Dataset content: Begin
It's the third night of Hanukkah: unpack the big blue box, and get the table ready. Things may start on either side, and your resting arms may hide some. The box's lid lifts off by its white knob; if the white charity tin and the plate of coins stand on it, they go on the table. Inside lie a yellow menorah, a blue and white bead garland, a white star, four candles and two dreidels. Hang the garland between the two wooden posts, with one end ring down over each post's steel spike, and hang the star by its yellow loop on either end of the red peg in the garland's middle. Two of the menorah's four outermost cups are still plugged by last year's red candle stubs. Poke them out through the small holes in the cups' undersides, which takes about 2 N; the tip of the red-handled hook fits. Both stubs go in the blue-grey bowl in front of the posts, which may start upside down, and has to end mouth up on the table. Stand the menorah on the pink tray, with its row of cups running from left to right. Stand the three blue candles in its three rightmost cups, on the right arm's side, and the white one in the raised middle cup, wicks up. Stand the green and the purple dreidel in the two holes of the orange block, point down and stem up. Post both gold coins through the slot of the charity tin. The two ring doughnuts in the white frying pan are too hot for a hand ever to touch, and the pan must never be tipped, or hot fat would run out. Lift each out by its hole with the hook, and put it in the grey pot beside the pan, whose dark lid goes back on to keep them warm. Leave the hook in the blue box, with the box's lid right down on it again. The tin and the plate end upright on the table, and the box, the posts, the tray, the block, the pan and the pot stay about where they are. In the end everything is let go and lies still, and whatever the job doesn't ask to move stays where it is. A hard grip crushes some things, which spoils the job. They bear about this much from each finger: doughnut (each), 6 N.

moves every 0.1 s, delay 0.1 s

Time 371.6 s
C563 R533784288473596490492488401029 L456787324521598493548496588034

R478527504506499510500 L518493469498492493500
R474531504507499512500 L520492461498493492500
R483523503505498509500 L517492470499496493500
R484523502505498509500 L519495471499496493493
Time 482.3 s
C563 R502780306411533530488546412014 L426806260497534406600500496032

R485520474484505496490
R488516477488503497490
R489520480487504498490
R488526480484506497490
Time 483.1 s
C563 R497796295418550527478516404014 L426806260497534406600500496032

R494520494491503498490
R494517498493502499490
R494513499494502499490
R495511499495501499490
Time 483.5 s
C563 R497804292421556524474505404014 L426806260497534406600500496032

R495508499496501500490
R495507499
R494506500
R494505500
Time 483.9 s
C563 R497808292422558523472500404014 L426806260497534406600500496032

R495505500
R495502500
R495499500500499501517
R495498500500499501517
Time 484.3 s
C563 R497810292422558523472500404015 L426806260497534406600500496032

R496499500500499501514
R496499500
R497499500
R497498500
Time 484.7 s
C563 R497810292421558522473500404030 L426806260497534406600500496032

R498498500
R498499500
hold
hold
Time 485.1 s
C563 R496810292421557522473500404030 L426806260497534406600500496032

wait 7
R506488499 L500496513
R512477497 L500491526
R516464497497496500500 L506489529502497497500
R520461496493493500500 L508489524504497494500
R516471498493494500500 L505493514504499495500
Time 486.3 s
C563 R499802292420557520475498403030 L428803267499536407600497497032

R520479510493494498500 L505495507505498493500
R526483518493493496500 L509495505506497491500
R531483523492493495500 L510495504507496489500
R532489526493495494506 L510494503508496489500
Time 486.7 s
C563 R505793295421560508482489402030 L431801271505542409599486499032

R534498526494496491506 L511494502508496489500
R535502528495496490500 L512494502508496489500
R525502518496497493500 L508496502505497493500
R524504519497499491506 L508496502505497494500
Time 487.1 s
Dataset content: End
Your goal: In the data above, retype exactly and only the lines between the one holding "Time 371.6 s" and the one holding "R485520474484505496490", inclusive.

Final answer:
Time 371.6 s
C563 R533784288473596490492488401029 L456787324521598493548496588034

R478527504506499510500 L518493469498492493500
R474531504507499512500 L520492461498493492500
R483523503505498509500 L517492470499496493500
R484523502505498509500 L519495471499496493493
Time 482.3 s
C563 R502780306411533530488546412014 L426806260497534406600500496032

R485520474484505496490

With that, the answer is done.